Early wins in data and AI are nice, but scaling across the enterprise requires a different approach.
Bright spots are beginning to emerge as organizations take advantage of the transformative capabilities of data and AI: Some 56% of respondents to a recent study from McKinsey reported successful AI adoption in at least one function, an increase from 50% in 2020.
That's great news, right? Well, yes, but now comes the hard part: pivoting to a product management mindset that will effectively scale those functional quick wins to an enterprise level, while establishing what Forrester calls the insights-driven business.
As experience confirms, that is easier said than done.
Signs Your Data and AI Operations Need a New Approach
1. Data and AI outputs don't cross organizational boundaries
Most organizations began their data and AI journeys organically within functional areas, and they continue to operate that way. Greater maturity requires more cross-functional data.
Mature data and AI products tend to use data from outside of functional areas to achieve the greatest insight. Also, reusable components such as customer propensity scores or product-related data pipelines tend to become more prevalent across teams and even at the corporate level.
One global SaaS organization cited its marketing department's having three models in production, delivering significant value for lead generation but not deploying those models or features from the models for any Sales use cases. After some follow-up discussions, the applicability of those models in Sales became clear and, alas, established a missed opportunity to maximize those assets.
2. You have a 'build vs. maintain' dilemma and an over-rotation toward prototypes
Highly skilled technical resources tend to prioritize "new build" over "maintain," and they often lack enterprise-level prioritization mechanisms that will optimize value for the organization over time. Solid data ops and model ops processes can help overcome that challenge, though building that muscle can take time. New resources with a different focus may be required to balance out the two ends of the spectrum between prototypes and AI.
3. Redundant and/or highly overlapping AI models have proliferated across the enterprise
Although data and model catalogues go a long way toward creating greater visibility into what exists today, those tools don't go far enough to help reconcile and establish reusable components that benefit the entire enterprise.
A standard process that considers and rationalizes the greater enterprise needs is a common pain point for organizations that are starting to see results from their investments in data and AI.
4. There is a lack of clarity around enterprise ownership of data and AI products
Although data governance councils and individual people focus on data quality and establishing much-needed controls, confusion remains around ownership of outputs and the investment strategies into those outputs.
The generally broader purview of CIOs and CDOs means those leaders are well-positioned to drive change in the area but lack the skill sets in their teams and/or a framework to really take the bull by the horns.
Product Management: Bridging the Gap Between Operations and Enterprise Priorities
Once an organization has established its data ops and AI model ops capabilities, it needs to start thinking strategically about those organizational assets as products.
Forrester defines a data product as "a component that ingests and delivers data used by an insight solution for decisions and actions." That encompasses outputs from both data ops and AI model ops practices.
Organizations that embrace a product management mindset while applying tried-and-true product management principles to those valuable assets will benefit from greater returns on their investments, maximize the technical resources they have available to them, and rapidly outpace their peers.
To clarify, product management principles effectively...

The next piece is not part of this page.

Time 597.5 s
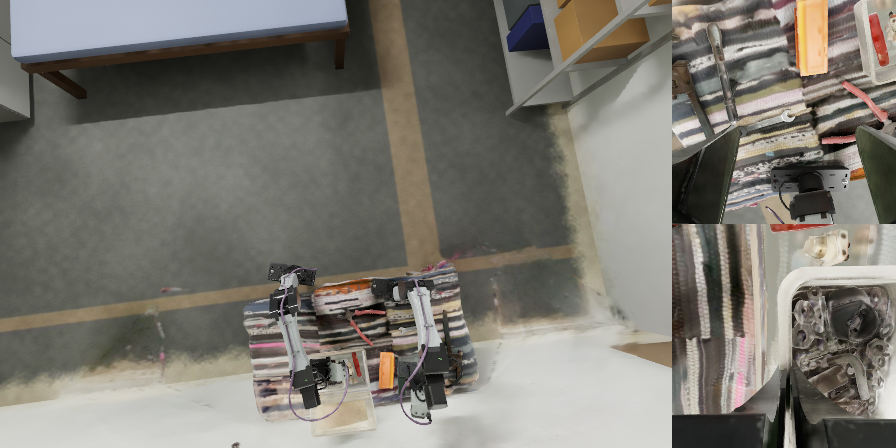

- Provide a strategic lens into the business. Shared service functions are quite common in medium and large enterprises; however, the pivot to product management places the spotlight on the outputs of those services while providing a much-needed ability to manage information requests. The goal is to ensure data and AI services obtain maximum alignment to the business through the concept of products.
- Connect teams in ways that cut across organizational boundaries. The cross-functional mindset that products generate quickly leads to inventories of assets and reusability. Those, in turn, benefit the entire enterprise—not just single functional groups—while enabling more advanced outputs. Often, those connections are not natural ways of working without a unifying framework such as a product.

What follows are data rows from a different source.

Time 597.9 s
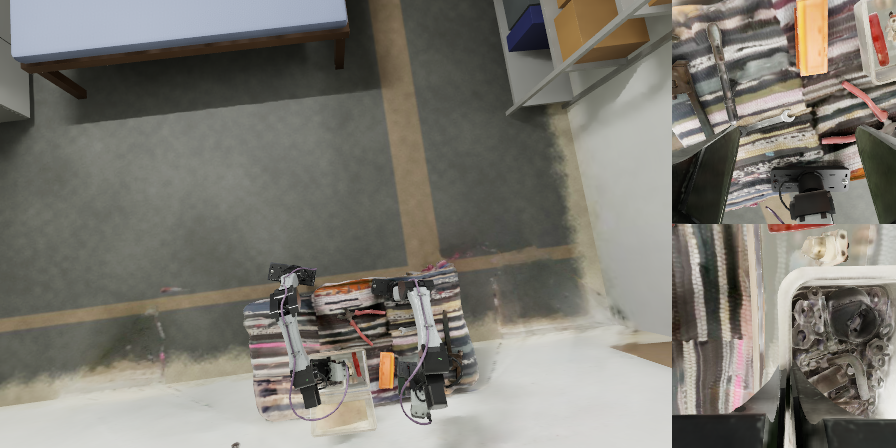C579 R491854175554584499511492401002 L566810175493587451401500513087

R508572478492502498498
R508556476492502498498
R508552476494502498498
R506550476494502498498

- Facilitate a consistent and standard prioritization mechanism. Today, so many organizations experience dramatically different maturity levels of insight-driven-ness across functional areas. Companies that successfully align those pieces to form an advanced insights-driven company are 8.5 times more likely to report at least 20% year-over-year revenue growth. Even if limited resources are available, product management can facilitate decisions to ramp up certain products that can more evenly distribute insight wealth or focus in specific areas that require more attention.